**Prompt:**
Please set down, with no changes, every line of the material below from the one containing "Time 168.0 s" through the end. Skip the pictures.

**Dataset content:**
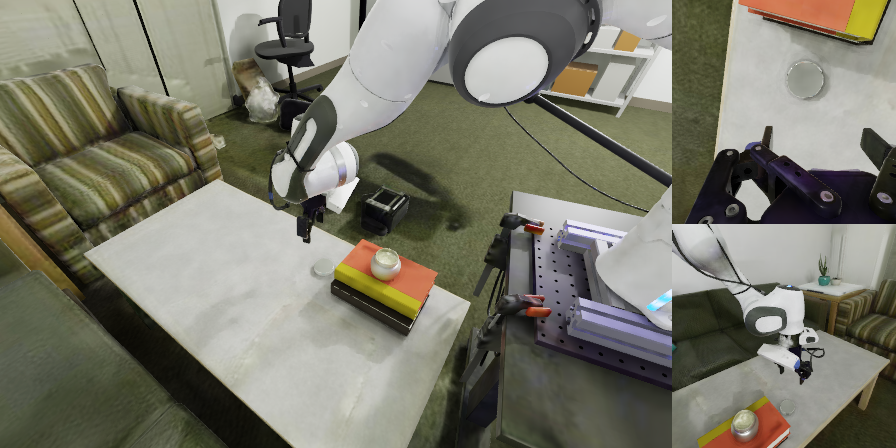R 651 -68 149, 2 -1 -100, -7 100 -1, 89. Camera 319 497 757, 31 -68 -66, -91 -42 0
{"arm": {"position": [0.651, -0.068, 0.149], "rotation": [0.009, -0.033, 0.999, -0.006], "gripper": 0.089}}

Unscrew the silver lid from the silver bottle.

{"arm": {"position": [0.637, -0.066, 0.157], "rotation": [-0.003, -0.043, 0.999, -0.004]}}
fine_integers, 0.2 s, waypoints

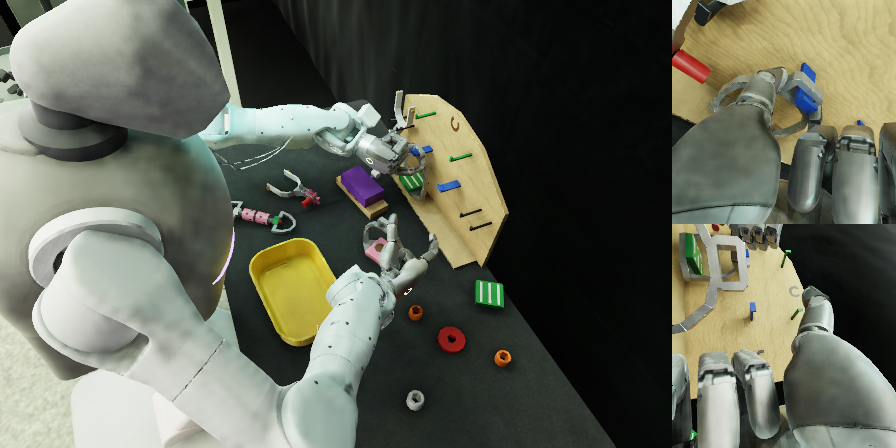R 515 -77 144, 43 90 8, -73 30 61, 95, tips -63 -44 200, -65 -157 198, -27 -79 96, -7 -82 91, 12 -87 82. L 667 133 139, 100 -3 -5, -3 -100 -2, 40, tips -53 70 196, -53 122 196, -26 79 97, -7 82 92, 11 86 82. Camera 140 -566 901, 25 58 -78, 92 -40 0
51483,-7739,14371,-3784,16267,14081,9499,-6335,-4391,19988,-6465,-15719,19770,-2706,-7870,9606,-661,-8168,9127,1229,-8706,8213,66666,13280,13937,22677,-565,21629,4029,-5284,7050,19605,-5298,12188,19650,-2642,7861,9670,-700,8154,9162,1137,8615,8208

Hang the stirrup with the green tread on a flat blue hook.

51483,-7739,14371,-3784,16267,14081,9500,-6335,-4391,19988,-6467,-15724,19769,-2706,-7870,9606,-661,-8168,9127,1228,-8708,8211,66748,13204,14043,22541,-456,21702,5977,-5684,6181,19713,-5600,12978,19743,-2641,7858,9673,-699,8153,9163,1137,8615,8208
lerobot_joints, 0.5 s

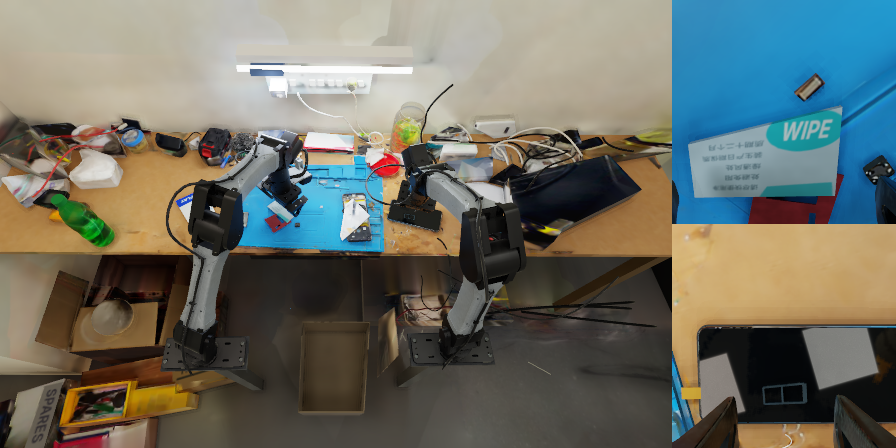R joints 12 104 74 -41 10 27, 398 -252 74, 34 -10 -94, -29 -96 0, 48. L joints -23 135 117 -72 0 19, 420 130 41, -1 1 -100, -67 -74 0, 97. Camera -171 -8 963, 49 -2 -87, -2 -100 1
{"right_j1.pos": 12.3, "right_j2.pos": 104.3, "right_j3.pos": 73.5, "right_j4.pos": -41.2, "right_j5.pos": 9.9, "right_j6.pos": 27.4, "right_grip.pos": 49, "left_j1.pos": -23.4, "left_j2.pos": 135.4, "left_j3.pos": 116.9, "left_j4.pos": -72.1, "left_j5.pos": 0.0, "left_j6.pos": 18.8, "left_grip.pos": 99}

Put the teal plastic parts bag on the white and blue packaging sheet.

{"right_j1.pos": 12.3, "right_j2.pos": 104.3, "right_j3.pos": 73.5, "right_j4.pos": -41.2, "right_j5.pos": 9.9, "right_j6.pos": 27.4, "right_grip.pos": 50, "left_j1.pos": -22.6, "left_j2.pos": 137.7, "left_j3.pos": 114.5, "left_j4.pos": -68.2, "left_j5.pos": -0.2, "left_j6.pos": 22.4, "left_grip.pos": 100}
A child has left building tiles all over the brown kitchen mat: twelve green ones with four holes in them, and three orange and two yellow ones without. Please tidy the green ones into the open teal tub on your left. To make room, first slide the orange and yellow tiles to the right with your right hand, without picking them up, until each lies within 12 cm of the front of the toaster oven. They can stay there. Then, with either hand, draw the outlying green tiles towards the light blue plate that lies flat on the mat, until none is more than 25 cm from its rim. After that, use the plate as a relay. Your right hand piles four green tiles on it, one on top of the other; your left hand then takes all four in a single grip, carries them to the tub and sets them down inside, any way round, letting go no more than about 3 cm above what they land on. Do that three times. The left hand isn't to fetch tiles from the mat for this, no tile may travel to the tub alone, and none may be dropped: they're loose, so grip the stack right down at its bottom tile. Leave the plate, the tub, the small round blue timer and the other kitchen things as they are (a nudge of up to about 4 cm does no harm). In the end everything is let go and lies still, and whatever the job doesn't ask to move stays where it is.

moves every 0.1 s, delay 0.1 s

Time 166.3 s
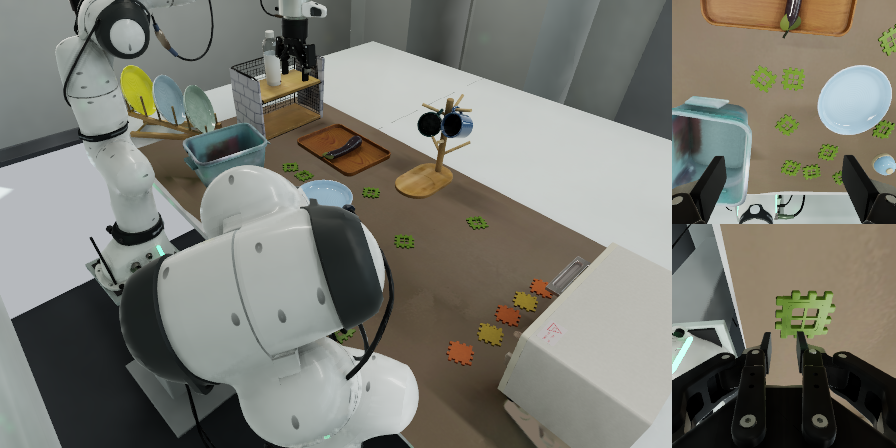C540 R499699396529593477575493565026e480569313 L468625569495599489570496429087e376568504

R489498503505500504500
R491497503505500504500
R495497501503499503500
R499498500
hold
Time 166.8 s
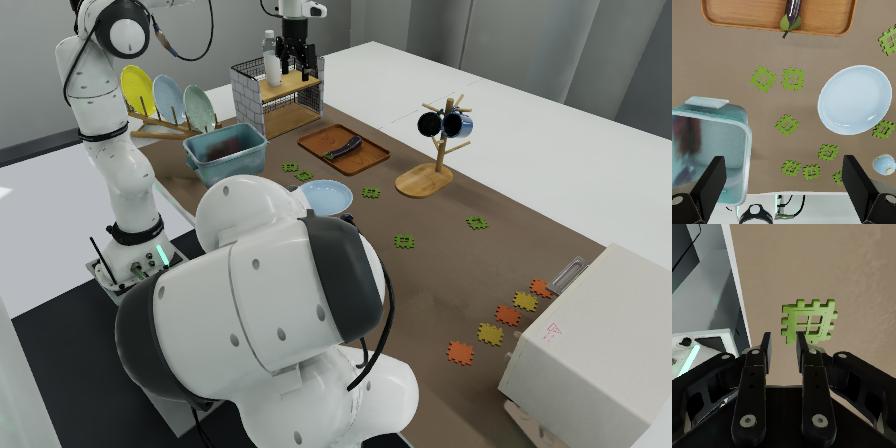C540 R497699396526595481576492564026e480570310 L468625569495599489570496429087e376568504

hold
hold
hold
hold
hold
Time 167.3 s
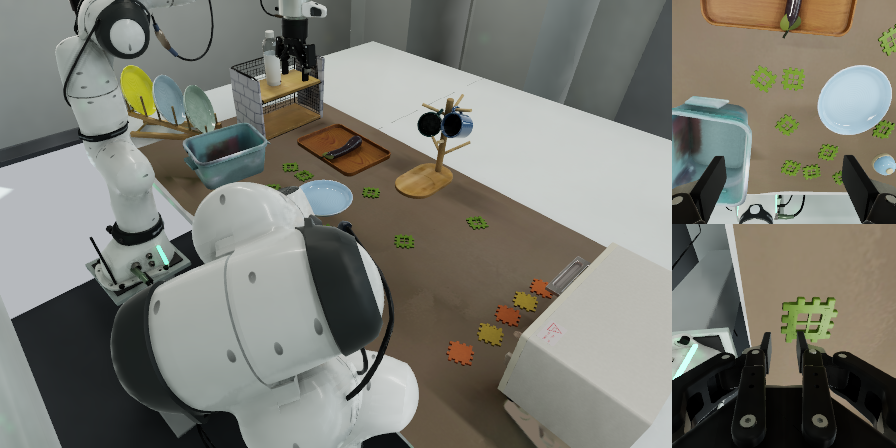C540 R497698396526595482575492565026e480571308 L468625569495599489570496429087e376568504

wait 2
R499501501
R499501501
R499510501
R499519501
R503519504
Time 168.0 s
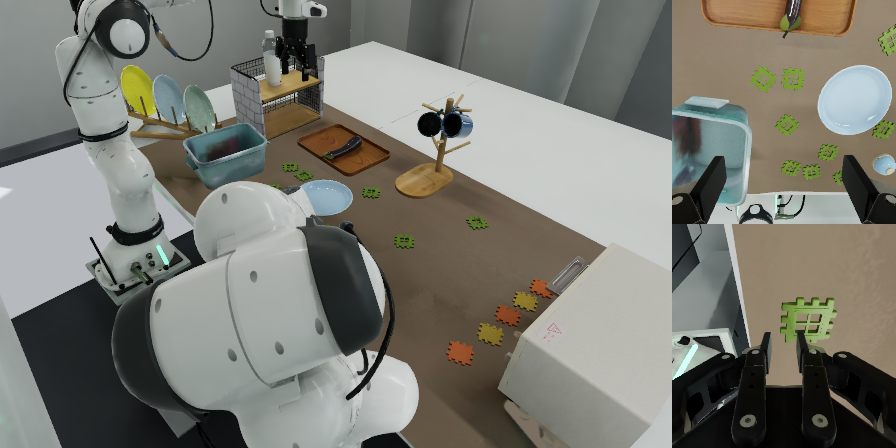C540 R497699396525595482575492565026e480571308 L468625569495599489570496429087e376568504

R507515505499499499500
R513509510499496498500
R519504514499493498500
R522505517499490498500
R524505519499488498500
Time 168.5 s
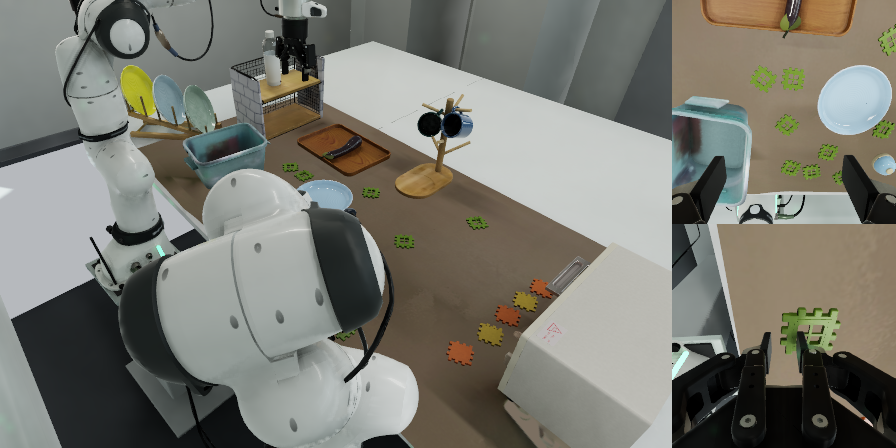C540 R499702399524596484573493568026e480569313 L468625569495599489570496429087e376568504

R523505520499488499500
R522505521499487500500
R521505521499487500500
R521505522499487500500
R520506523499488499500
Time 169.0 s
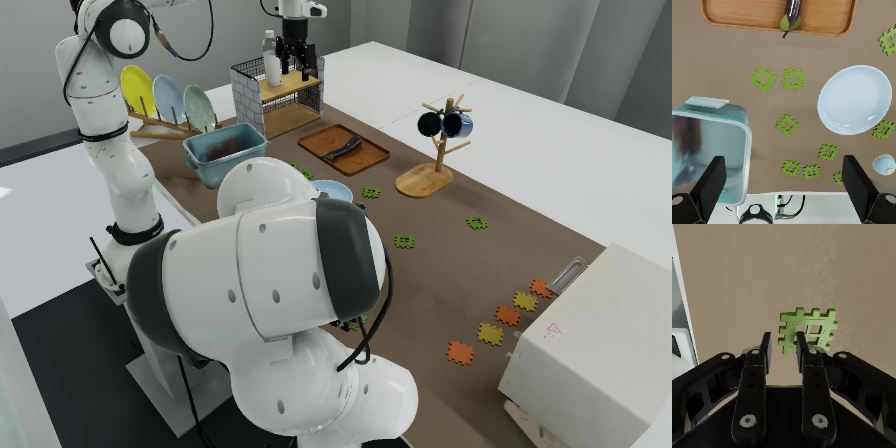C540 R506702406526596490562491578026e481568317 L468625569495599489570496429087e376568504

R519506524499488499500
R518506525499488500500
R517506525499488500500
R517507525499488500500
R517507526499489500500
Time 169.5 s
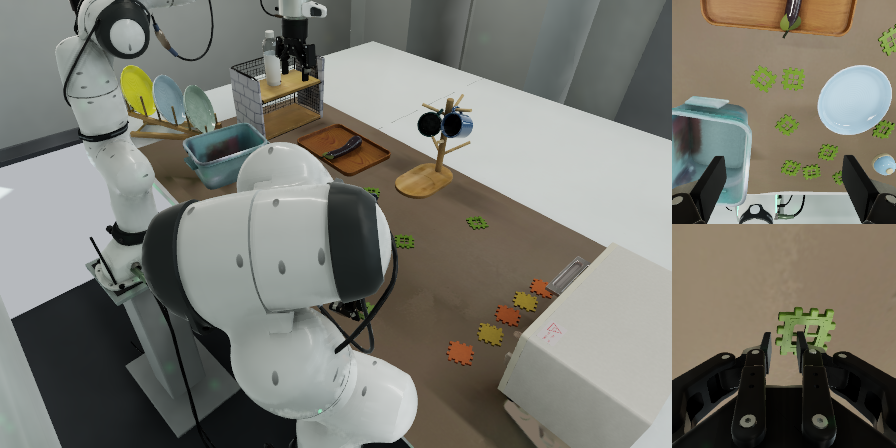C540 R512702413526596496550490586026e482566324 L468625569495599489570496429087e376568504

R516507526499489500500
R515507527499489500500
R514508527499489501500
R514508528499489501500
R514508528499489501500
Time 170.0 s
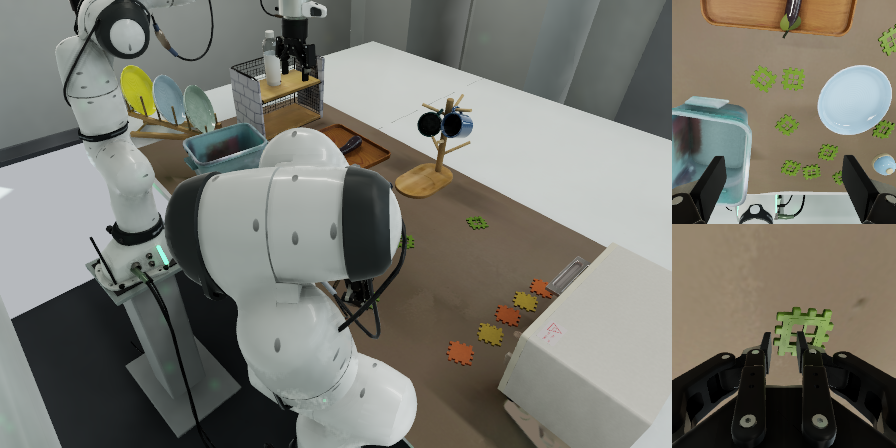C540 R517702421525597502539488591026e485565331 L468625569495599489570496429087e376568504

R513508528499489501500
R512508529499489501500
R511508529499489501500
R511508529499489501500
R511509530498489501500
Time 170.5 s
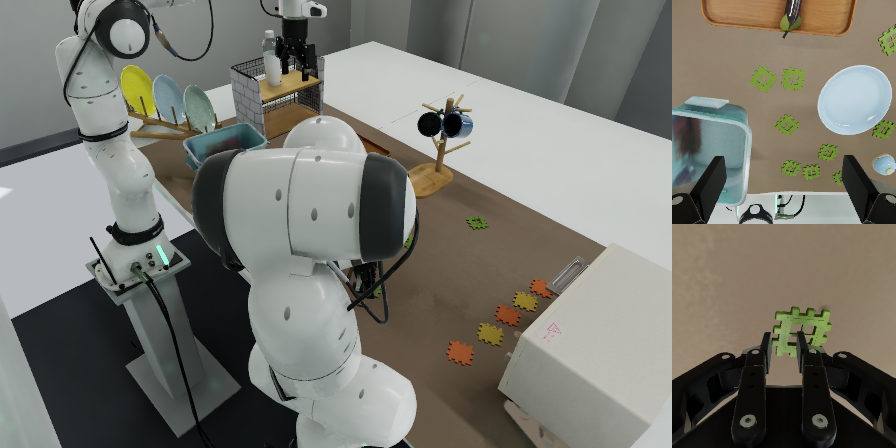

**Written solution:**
Time 168.0 s
C540 R497699396525595482575492565026e480571308 L468625569495599489570496429087e376568504

R507515505499499499500
R513509510499496498500
R519504514499493498500
R522505517499490498500
R524505519499488498500
Time 168.5 s
C540 R499702399524596484573493568026e480569313 L468625569495599489570496429087e376568504

R523505520499488499500
R522505521499487500500
R521505521499487500500
R521505522499487500500
R520506523499488499500
Time 169.0 s
C540 R506702406526596490562491578026e481568317 L468625569495599489570496429087e376568504

R519506524499488499500
R518506525499488500500
R517506525499488500500
R517507525499488500500
R517507526499489500500
Time 169.5 s
C540 R512702413526596496550490586026e482566324 L468625569495599489570496429087e376568504

R516507526499489500500
R515507527499489500500
R514508527499489501500
R514508528499489501500
R514508528499489501500
Time 170.0 s
C540 R517702421525597502539488591026e485565331 L468625569495599489570496429087e376568504

R513508528499489501500
R512508529499489501500
R511508529499489501500
R511508529499489501500
R511509530498489501500
Time 170.5 s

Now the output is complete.